九大伊都キャンパス公開講座を終えて、研究室に向かうところ。
昨日の長崎グリーンヘルパー養成講座で、特別土地保有税についての質問を受けた。質問された受講生の方は、7年ほど前に、佐世保市の海に面した山林を購入された。開発せずに残したいというお考えなのだが、佐世保市から「特別土地保有税」の支払いを求められた。ミカン園にするという名目で、支払い猶予を受けてきたが、開発をしないのなら税を支払えといわれ、困っておられるそうだ。税額は数百万円にのぼり、とても払えないが、さりとて、伐採してしまうのは惜しい、何とかならないかという質問だった。
環境への配慮が求められる時代に、開発しないのなら税金を払えというのは、なかなかとんでもない話である。
そういえば、東京に住んでいたころに、都内の緑地の相続にあたり、税金が払えないために売り払われ、緑地が次々と消失しているという話を聞いたことがある。地目が山林の場合、相続税だけなら、評価額は知れているはず。「払えない」という税金は、特別土地保有税のことだったのだろうか。
ネットで少し調べてみた。特別土地保有税というのは、土地投機の抑制及び土地供給の促進を目的として、昭和48年度に創設された税制である。経済環境の変化により、平成15年以降は、課税が停止されている。しかし、現在猶予中の納税義務については、免除されない。
取得分の税額は、土地の取得価格×3%−不動産取得税相当額。また取得後10年間は、土地の取得価格×1.4%−固定資産税相当額、が課税される。
さて、受講生の方が保有されている山林を救う道はないものか。写真を見せていただいたが、海に面した里山で、竹林の侵入もなく、とてもすばらしい景観だった。
地方税法第586条2項に、「非課税土地」についての規定がある。この規定に該当する土地利用を土地保有者が計画している場合には、「納税義務の免除に係る期間」が設定され、この期間内に計画が実施されれば、特別土地保有税の徴収は免除される(第601条)。
※ この点を理解するために、第601条を10回くらい読んだ。悪文である。
第586条2項には、さまざまな規定がならんでいるが、該当しそうなものは、次の項目だ。
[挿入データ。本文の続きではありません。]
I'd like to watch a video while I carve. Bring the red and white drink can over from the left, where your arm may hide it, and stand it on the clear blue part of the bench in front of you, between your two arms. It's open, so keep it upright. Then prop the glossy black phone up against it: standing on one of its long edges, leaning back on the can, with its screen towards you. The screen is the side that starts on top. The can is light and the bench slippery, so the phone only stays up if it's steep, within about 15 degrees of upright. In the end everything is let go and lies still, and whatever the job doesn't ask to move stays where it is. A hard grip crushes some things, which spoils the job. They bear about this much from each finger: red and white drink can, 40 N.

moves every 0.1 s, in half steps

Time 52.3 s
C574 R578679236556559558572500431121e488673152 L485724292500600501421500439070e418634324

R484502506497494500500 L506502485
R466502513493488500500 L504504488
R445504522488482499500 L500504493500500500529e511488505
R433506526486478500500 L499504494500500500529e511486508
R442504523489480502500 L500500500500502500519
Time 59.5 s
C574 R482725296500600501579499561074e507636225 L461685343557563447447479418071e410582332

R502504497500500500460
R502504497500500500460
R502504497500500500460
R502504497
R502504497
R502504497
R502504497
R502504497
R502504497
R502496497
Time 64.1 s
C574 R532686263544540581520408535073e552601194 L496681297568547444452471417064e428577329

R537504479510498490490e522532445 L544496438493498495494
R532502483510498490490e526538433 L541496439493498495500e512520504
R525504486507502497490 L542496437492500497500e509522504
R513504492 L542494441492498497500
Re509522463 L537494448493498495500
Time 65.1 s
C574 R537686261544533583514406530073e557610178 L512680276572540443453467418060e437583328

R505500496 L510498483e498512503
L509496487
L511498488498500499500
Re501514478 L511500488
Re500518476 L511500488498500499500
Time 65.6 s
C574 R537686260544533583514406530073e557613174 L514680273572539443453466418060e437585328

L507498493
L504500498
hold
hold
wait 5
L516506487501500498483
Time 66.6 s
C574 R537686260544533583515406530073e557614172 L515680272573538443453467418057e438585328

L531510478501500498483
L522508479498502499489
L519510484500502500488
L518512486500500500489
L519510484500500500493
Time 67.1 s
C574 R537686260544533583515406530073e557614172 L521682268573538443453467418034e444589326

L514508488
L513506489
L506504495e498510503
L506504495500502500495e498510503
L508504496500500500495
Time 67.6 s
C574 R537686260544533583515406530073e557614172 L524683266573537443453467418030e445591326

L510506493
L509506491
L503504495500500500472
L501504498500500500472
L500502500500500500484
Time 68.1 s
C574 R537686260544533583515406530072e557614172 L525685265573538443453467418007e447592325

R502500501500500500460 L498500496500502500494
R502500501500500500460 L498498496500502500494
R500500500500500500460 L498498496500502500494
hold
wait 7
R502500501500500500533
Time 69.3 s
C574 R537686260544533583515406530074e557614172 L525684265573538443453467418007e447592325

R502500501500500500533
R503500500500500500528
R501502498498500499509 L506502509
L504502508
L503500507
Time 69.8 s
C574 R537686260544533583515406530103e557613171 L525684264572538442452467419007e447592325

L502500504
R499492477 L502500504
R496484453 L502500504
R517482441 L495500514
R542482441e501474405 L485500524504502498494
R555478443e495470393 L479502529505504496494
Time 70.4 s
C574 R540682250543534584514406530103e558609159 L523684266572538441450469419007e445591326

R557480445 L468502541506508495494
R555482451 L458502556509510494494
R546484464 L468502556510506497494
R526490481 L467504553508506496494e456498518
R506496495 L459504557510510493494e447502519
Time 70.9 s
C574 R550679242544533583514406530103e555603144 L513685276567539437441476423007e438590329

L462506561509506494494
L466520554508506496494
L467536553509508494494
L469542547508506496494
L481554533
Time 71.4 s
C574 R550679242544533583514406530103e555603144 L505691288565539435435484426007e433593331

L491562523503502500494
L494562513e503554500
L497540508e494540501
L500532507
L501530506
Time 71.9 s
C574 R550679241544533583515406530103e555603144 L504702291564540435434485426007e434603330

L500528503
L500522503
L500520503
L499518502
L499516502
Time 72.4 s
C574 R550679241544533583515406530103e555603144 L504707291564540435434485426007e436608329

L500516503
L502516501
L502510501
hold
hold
6.農業、林業又は漁業を営む者で政令で定めるものが、経営規模の拡大、農地若しくは林地の集団化又は農林漁業の経営の近代化を図るために取得してそれぞれ当該事業の用に供する農地、林地、採草放牧地その他の政令で定める土地

受講生の方は、この規定にもとづき、「ミカン園造成用地」として「非課税土地」の指定を受けられたのだろう。
何しろ、土地利用を促進するために作られた法律なので、「非課税土地」の規定の中に、環境保全的な配慮はほとんどない。わずかにあるのは、次の2項目。

25の2.都市緑地法(昭和48年法律第72号)第12条の規定による特別緑地保全地区内の土地で政令で定めるもの
27の5.自然公園法第31条第1項の規定により締結された風景地保護協定において定められた同項第1号に規定する風景地保護協定区域内の土地

うーむ。これでは、何ともならん。
まずは現地で、絶滅危惧種がないかどうかを調べ、保全上の価値を明確にすることが先決だろう。しかし、私はとても動けない。誰かの助けを借りたい。